Currently he is looking after his family and also his late siblings’ children.

“I am the only surviving male child in my family. We were four boys and the other three are all late. They left behind children that I am taking care of.

“For myself I have a daughter who is now 10-years old. So I must make sure that all of them get the same. I am also looking after my ailing mother.

He added: “Currently, I am not employed. I used to be but this injury sometimes it makes it hard for me to walk so I am now home and managing a Zimdancehall artist Bernard “Liquid Yonke” Hweta.”

Amisi remembers the year where he was supposed to leave for Malta.

He said he made a decision which was based on emotions and love for his team, Dynamos.

“In 2005 I  had a chance to go abroad, there was this country called Malta that I wanted to go but Dembare came back looking for me.
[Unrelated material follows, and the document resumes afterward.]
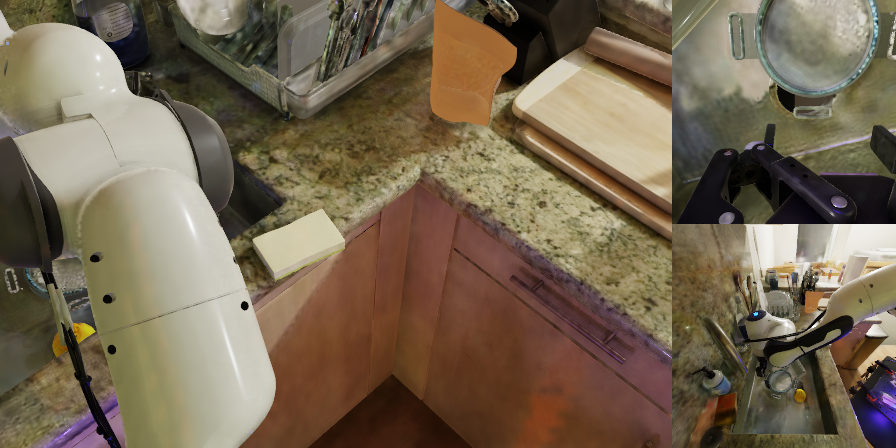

I felt for my team as they were battling relegation. So we helped the team to survive.”

He played alongside the likes of Norman Maroto, Samson Choruwa, Eddie Mashiri, Leo Kurauzvione amongst many other players. His wish is to start a football Academy.

“For me to be a star it was because of someone. I want to start an Academy just to impart my knowledge to the youngsters and nurture their talent. You find that there seems like there is no competition in the national team because our junior policy is now dead.

“During our time, Dynamos vs CAPS United under 13 it would be war. So I think there is no push. I wish to revive that. If I can get help, and funding I am willing to give it my all.”

Amisi believes he could have made it to the national team but says, “I think it’s just cruelty in Zimbabwe because I remember the Warriors coach once wanted me in the national team but he was made to believe that I was too short.”

However, the former star is appealing to well-wishers to help him get medical help. “The last time I made consultations, the specialists in South Africa were talking about something like US$300 but as I said earlier I couldn’t raise that amount. If I can get someone to help me I will forever be grateful. I am always in pain to the extent that I breakdown especially during winter it is something else.

“So, please help me so that I can be able to fulfil my dream,” he says.